Нечего и говорить, что самой радостной была для меня встреча с Корнеем Кондратьевичем. Он заставил меня пройтись по коридору, удивляясь, что я нисколько не прихрамываю, а я напомнил ему ту задачу из Евтушевского.

— Наследство, помните, делил тогда? До сих пор ответ помню. Старший брат получил двадцать восемь тысяч четыреста восемьдесят рублей, а младший — двадцать четыре тысячи девятьсот двадцать рублей. Мне это наследство даже по ночам снилось.

— Вот вы смеетесь, голубчик, а у вас в самом деле отличная математическая память…

Когда мне потом предоставили слово, я кратко поведал обо всем, что уже читателям известно из этого рассказа.

— Может быть, для моих одноклассников это новость, — начал я, — но с вами говорит второгодник. Две зимы подряд провел я в этой школе в одном и том же классе. Правда, первую зиму — за партой, а вторую — на госпитальной койке. Но все равно — оба раза, покидая школу, я чувствовал себя ее выпускником…

— А где вы теперь учитесь? — задали мне вопрос, когда я все рассказал и собрался сесть на место.
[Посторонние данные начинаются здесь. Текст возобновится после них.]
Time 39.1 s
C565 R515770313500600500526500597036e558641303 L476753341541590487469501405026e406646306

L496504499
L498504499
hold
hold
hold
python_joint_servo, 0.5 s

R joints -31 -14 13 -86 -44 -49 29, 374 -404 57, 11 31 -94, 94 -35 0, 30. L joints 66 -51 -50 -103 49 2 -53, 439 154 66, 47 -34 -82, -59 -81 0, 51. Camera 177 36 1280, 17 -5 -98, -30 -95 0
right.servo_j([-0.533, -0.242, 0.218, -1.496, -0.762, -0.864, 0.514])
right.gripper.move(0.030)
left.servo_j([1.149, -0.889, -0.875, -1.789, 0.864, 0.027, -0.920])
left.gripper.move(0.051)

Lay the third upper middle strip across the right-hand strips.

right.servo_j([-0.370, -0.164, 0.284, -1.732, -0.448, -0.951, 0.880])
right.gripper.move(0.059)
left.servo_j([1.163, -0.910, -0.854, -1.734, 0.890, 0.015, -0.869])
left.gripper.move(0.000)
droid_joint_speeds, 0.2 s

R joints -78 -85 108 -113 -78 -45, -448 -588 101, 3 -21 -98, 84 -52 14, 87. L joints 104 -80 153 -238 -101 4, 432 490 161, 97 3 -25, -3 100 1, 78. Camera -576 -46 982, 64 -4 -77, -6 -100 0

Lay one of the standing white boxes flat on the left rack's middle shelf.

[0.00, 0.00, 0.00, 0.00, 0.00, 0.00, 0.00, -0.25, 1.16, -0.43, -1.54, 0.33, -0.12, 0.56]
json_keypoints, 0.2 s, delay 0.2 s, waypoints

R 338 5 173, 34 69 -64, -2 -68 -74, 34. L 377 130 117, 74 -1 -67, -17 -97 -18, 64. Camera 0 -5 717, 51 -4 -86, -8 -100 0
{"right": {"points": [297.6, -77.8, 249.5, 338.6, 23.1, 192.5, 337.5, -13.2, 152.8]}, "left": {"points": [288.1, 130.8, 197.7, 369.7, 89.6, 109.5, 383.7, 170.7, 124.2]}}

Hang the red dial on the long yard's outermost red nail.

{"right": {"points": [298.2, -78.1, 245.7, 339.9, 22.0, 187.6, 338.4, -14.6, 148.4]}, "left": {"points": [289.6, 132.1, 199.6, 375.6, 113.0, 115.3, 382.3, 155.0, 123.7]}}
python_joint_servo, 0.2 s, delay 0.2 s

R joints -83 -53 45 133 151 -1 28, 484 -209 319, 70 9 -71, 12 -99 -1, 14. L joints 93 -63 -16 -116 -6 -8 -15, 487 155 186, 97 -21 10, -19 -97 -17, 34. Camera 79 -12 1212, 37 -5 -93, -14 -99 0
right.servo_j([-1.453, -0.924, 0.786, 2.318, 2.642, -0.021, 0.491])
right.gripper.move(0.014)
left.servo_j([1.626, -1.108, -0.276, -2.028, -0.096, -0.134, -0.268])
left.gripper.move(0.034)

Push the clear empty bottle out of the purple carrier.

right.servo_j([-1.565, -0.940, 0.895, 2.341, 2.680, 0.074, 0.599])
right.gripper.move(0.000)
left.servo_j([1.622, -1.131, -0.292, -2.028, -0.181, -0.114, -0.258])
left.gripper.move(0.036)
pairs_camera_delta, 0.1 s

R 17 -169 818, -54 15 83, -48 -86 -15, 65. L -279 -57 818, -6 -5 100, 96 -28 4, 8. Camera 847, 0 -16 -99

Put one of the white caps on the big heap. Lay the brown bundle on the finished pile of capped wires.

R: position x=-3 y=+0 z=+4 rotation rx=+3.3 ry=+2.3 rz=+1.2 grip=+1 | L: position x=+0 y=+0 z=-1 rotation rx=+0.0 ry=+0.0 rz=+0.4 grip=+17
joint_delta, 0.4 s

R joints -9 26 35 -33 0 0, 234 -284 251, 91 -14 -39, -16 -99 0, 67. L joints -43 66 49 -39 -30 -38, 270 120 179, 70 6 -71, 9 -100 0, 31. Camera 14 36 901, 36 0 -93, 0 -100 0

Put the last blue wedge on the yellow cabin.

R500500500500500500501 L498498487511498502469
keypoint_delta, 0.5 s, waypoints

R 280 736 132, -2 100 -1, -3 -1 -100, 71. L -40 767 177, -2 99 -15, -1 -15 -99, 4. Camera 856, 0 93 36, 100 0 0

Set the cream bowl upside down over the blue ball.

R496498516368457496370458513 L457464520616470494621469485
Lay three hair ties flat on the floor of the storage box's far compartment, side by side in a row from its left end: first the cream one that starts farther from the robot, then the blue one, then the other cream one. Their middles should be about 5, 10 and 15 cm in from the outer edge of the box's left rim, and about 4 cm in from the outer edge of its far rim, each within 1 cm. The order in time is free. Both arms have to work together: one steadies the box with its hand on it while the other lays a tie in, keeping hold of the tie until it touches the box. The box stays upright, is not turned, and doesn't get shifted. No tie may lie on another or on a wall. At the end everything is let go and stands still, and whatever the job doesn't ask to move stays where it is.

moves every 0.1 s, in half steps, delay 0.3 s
— В университете. На втором курсе физико-математического факультета.

Я не удержался и рассказал, что увлекаюсь астрономией и мечтаю работать в Пулковской обсерватории, когда ее восстановят.

Я хорошо помню Пулковские высоты. В ту зиму они были опутаны колючей проволокой, по ним проходил наш передний край.

Резкие тени ложились на сверкающий, режущий глаза снег, и от этого казалось, что проволока вдвое гуще, чем на самом деле.